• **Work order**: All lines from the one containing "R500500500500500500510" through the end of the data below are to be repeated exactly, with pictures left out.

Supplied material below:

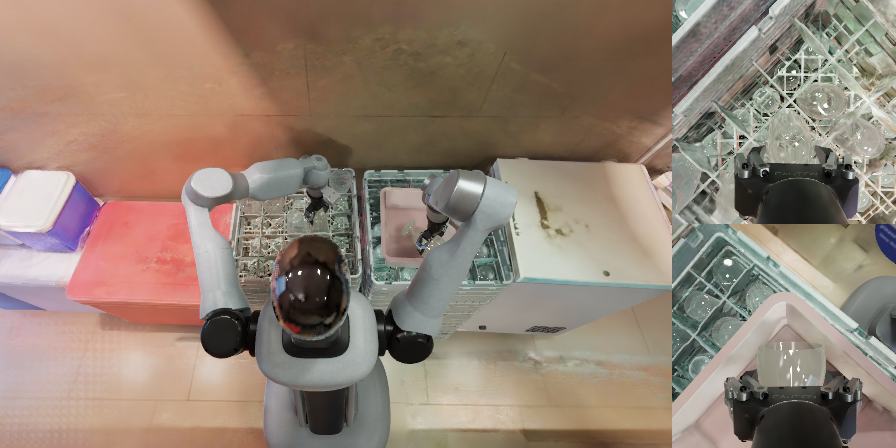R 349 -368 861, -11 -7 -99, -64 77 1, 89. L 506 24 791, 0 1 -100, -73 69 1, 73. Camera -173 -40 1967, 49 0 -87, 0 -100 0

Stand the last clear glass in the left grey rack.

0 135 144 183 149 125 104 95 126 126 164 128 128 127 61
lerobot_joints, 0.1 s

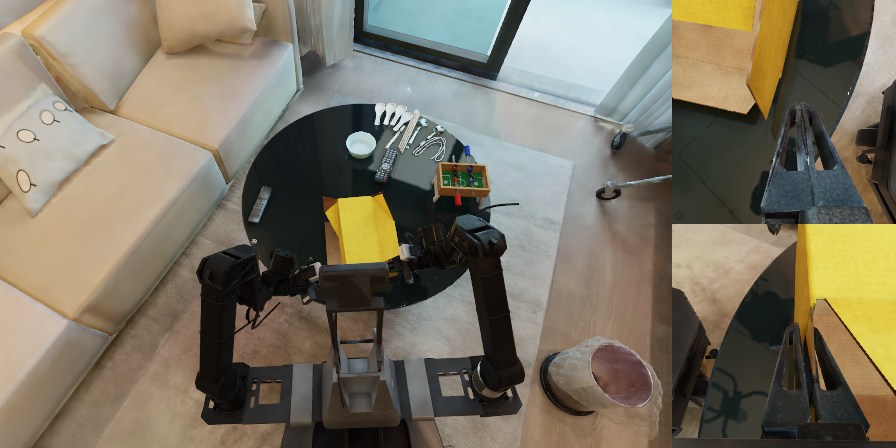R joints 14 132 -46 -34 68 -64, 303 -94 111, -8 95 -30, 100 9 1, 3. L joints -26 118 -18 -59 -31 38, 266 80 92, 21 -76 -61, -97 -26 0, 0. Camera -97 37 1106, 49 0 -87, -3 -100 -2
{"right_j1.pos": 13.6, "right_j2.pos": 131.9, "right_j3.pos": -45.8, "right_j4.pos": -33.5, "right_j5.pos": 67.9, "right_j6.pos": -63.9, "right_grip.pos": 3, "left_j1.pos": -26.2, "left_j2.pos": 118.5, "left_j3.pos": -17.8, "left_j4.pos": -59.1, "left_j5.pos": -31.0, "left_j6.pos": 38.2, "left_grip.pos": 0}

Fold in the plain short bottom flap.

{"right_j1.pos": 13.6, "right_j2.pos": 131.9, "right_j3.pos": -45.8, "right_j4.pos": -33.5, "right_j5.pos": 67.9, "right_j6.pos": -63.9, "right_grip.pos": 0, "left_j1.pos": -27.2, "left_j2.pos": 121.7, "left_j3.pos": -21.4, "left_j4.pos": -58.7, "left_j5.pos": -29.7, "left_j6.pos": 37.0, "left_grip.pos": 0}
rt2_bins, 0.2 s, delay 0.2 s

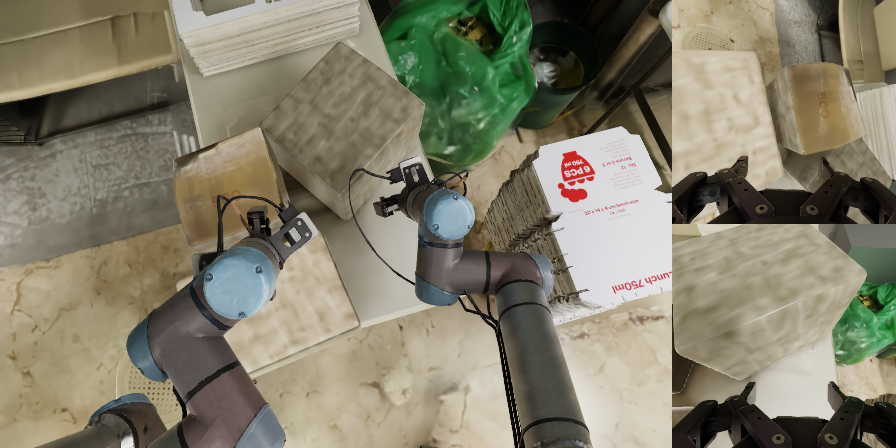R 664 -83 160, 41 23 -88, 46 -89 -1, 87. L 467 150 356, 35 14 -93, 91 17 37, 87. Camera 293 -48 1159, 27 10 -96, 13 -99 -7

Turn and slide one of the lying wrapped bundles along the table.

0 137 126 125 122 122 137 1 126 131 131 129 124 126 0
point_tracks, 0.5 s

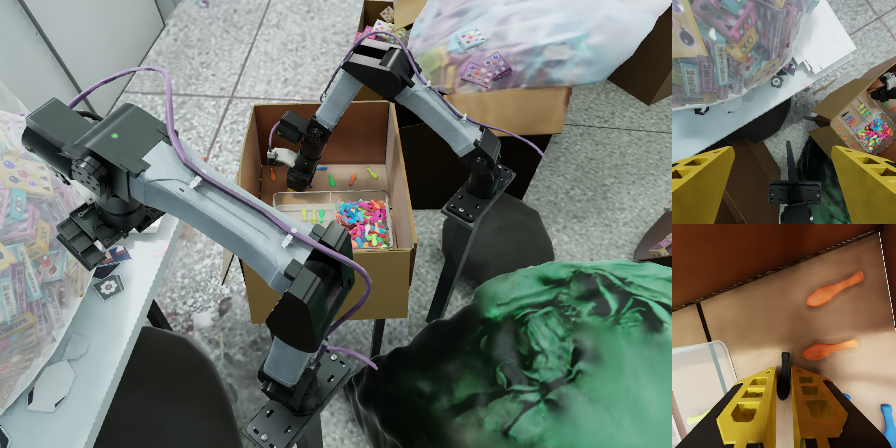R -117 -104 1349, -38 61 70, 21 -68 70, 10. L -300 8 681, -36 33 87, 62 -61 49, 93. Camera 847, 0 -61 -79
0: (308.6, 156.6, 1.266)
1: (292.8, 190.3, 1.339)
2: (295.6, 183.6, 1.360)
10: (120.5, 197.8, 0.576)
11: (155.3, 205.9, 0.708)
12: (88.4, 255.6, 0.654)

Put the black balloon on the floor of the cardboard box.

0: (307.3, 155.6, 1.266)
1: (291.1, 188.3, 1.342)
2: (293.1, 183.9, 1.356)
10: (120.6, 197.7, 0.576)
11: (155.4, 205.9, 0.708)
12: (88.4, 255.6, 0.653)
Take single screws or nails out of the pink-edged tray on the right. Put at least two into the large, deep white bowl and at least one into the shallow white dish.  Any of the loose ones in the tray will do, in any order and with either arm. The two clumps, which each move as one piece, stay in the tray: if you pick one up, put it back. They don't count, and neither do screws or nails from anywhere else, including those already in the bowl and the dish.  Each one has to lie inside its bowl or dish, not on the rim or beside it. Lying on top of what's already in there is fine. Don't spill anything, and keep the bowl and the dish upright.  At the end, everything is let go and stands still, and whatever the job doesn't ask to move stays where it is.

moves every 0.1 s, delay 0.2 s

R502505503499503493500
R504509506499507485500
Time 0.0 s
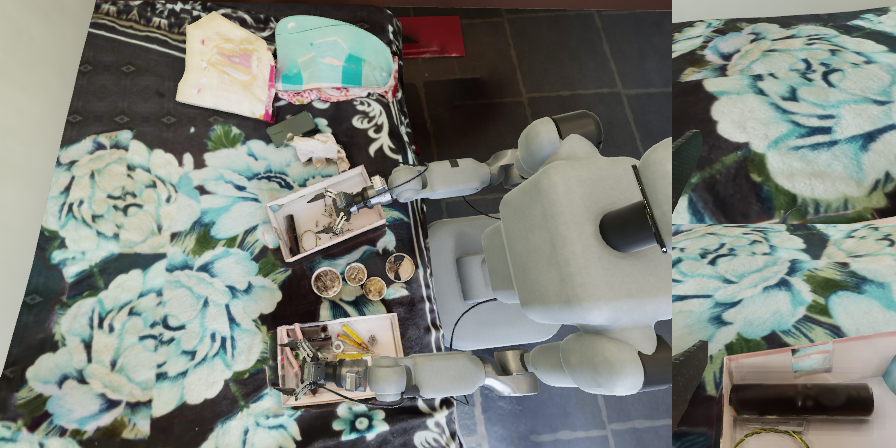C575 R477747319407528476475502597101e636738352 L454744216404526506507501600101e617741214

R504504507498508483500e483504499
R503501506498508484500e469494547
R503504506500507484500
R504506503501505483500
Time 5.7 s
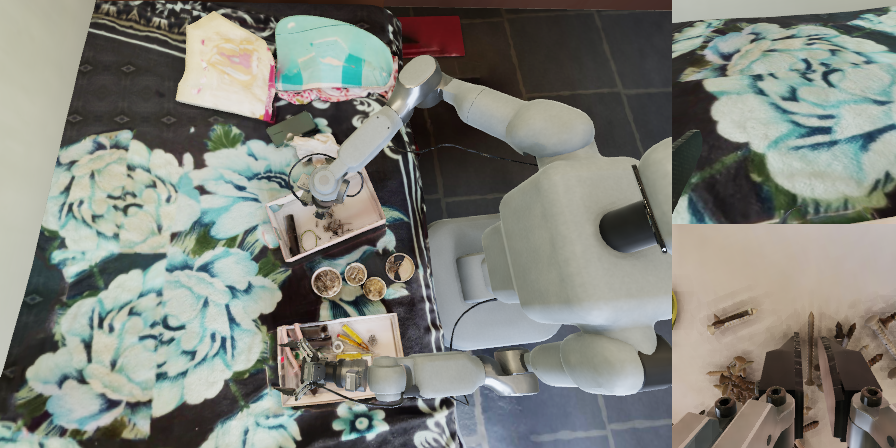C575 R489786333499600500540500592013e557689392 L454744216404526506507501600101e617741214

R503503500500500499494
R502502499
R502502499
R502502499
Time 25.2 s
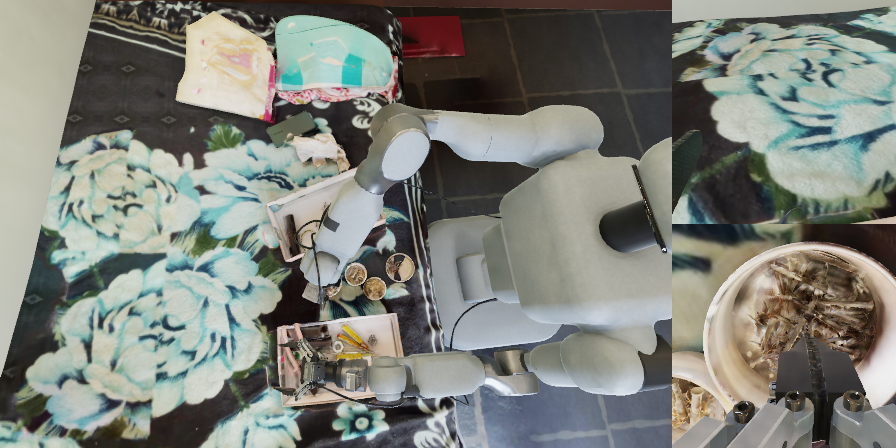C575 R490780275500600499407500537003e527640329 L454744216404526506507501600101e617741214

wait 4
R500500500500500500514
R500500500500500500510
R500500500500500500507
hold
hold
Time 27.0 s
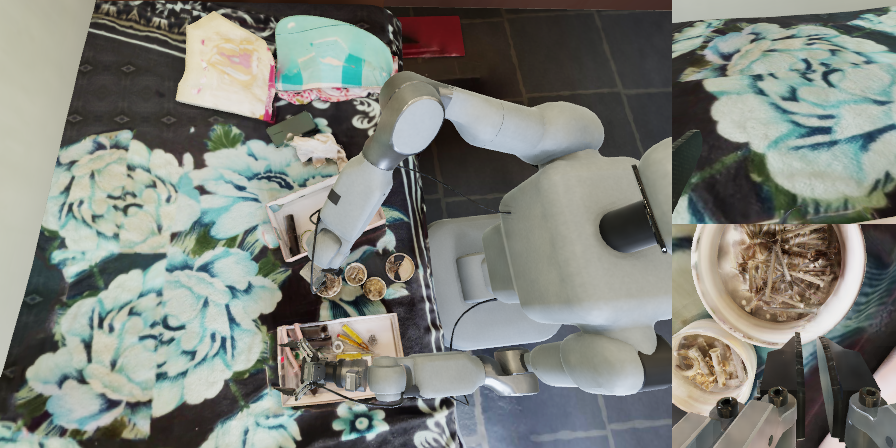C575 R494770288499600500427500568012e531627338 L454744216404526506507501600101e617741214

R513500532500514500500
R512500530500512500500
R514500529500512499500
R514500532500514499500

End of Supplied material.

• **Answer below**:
R500500500500500500510
R500500500500500500507
hold
hold
Time 27.0 s
C575 R494770288499600500427500568012e531627338 L454744216404526506507501600101e617741214

R513500532500514500500
R512500530500512500500
R514500529500512499500
R514500532500514499500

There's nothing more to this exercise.